CAA behaviour changed?

Please fill out the fields below so we can help you better. Note: you must provide your domain name to get help. Domain names for issued certificates are all made public in Certificate Transparency logs (e.g. https://crt.sh/?q=example.com), so withholding your domain name here does not increase secrecy, but only makes it harder for us to provide help.

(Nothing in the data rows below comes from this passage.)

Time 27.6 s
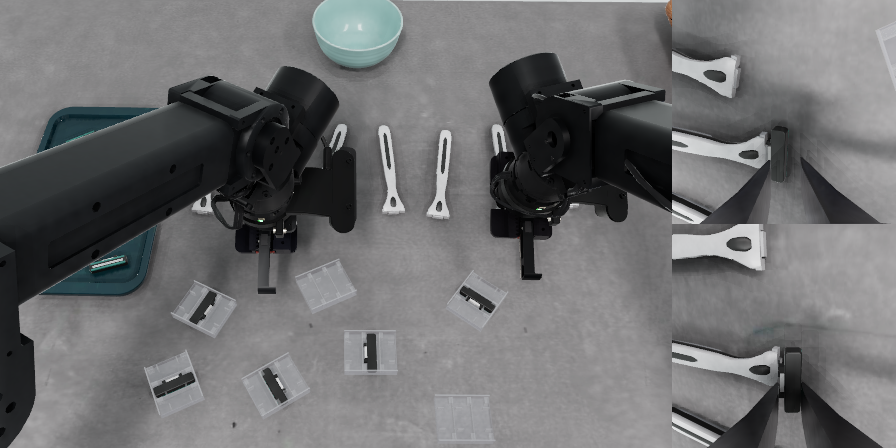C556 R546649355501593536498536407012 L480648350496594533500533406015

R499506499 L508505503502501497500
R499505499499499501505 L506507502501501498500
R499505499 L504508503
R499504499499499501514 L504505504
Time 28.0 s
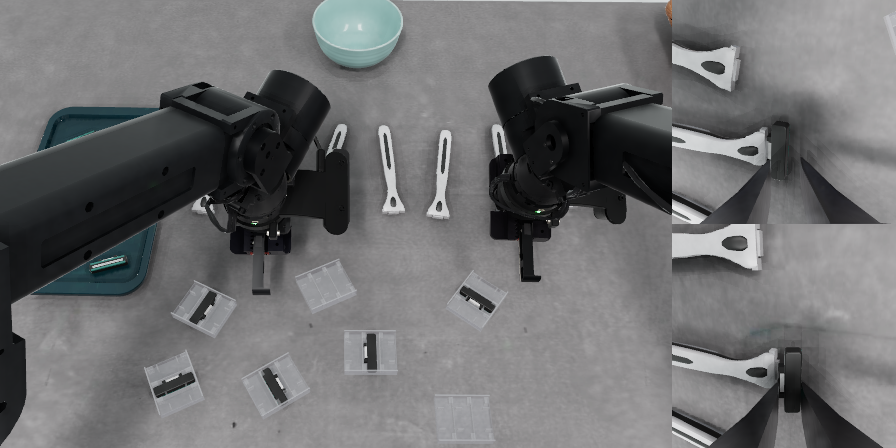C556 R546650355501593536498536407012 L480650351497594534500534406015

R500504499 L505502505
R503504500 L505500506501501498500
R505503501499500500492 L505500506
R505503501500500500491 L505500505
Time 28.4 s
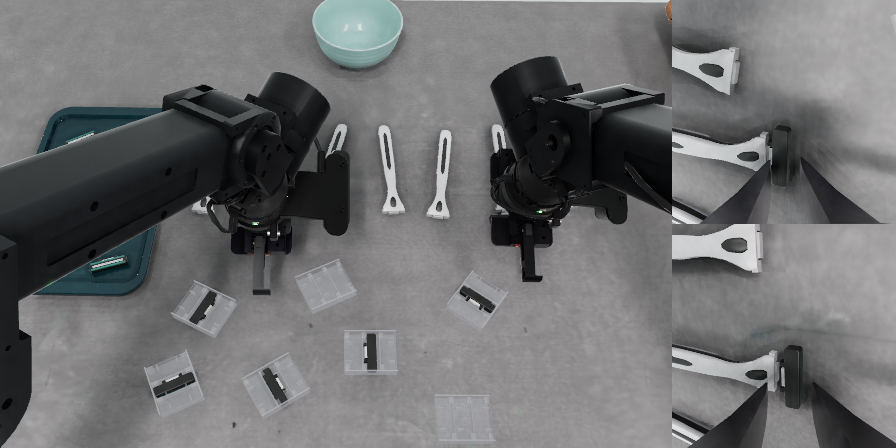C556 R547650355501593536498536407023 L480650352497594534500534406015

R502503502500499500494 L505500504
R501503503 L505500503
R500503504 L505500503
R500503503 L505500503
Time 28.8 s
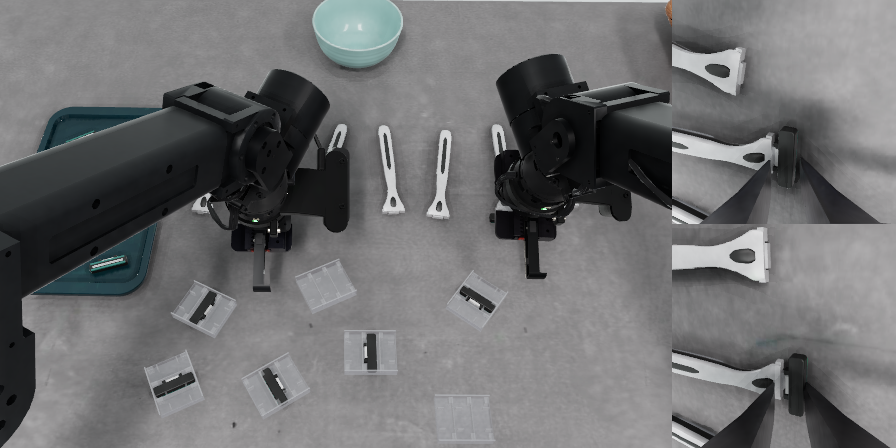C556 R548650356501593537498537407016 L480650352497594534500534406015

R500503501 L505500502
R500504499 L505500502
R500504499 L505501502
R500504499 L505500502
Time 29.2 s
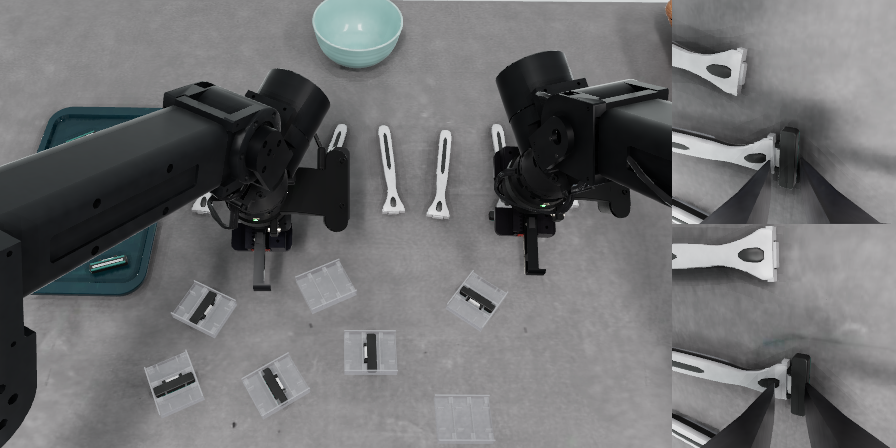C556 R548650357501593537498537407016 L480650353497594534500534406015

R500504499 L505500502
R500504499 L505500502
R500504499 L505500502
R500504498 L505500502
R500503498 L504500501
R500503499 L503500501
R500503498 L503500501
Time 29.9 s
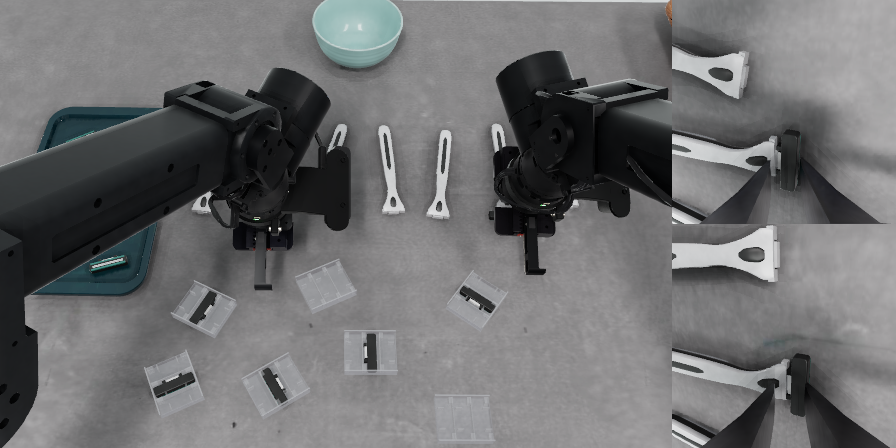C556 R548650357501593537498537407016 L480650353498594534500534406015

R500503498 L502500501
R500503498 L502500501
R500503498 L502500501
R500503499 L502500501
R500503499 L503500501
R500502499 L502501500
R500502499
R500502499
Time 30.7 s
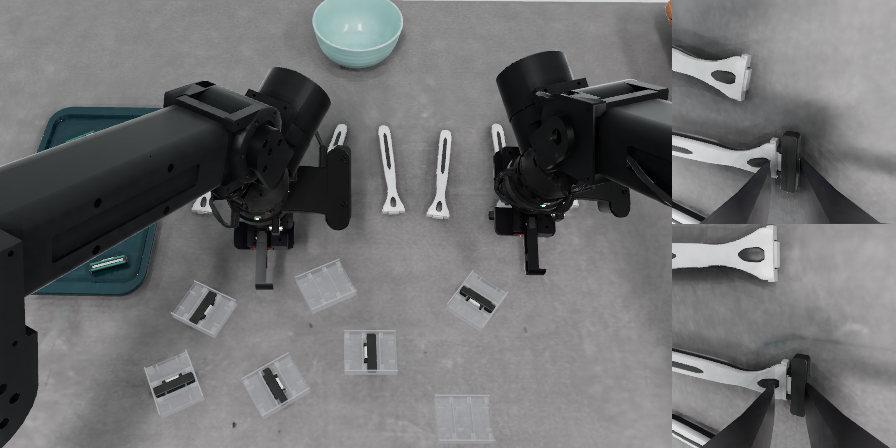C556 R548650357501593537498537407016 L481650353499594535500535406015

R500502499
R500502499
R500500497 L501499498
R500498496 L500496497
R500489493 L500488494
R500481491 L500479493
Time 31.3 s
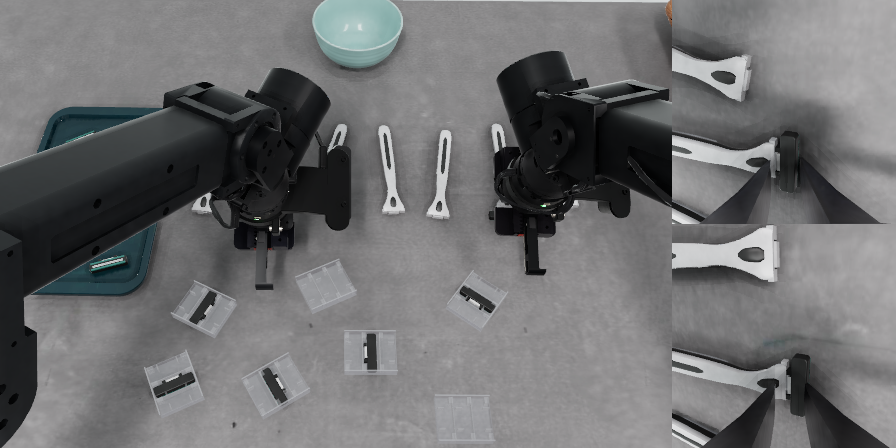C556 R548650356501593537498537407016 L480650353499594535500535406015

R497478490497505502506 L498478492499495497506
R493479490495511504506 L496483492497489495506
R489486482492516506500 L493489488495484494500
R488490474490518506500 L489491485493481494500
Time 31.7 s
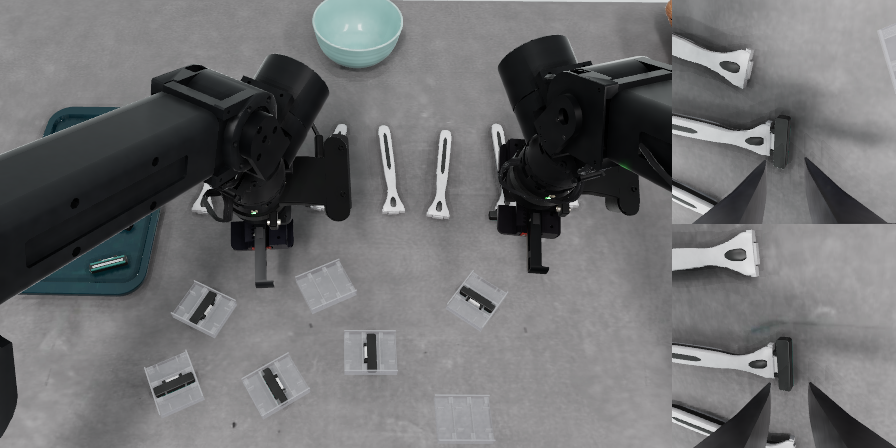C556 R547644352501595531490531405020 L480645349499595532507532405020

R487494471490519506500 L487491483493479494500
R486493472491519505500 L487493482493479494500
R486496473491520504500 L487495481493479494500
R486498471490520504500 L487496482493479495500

My domain is: *.beta-4.radix.equinor.com

I ran this command:

certbot certonly --dry-run --manual --preferred-challenges dns-01 -d *.beta-4.radix.equinor.com

It produced this output:

Failed authorization procedure. beta-4.radix.equinor.com (dns-01): urn:ietf:params:acme:error:dns :: DNS problem: SERVFAIL looking up CAA for beta-4.radix.equinor.com

IMPORTANT NOTES:
- The following errors were reported by the server:

Domain: beta-4.radix.equinor.com
Type: None
Detail: DNS problem: SERVFAIL looking up CAA for beta-4.radix.equinor.com

My hosting provider, if applicable, is: Azure DNS manages DNS

I can login to a root shell on my machine (yes or no, or I don’t know): yes

I’m using a control panel to manage my site (no, or provide the name and version of the control panel): no

The version of my client is (e.g. output of certbot --version or certbot-auto --version if you’re using Certbot): certbot 0.28.0

Additional:

However, when running “dig caa” locally I get NXDOMAIN and not SERVFAIL. As far as I can tell from https://letsencrypt.org/docs/caa/ " You can set CAA records on your main domain, or at any depth of subdomain. For instance, if you had www.community.example.com , you could set CAA records for the full name, or for community.example.com , or for example.com . CAs will check each version, from left to right, and stop as soon as they see any CAA record." getting a NXDOMAIN should be fine and allow the certificate to be issued.

When adding the CAA record to the subdomain it suddenly works though:

az network dns record-set caa add-record -g common --zone-name radix.equinor.com --record-set-name beta-4 --flags 0 --tag "issue" --value "letsencrypt.org"

sudo certbot certonly --manual --preferred-challenges dns-01 -d *.beta-4.radix.equinor.com

 - Congratulations! Your certificate and chain have been saved at:
   /etc/letsencrypt/live/beta-4.radix.equinor.com/fullchain.pem

This has been working for 7-8 months until we started getting Authorization Failure Rate Limit errors a few days ago and started troubleshooting. We have also been in contact with Microsoft support which could not provide any other assistance than suggest trying to add CAA directly to beta-4.radix.equinor.com.

Hi @StianOvrevage

if the nameserver sends a SERVFAIL, Letsencrypt doesn't know if there is a CAA or not.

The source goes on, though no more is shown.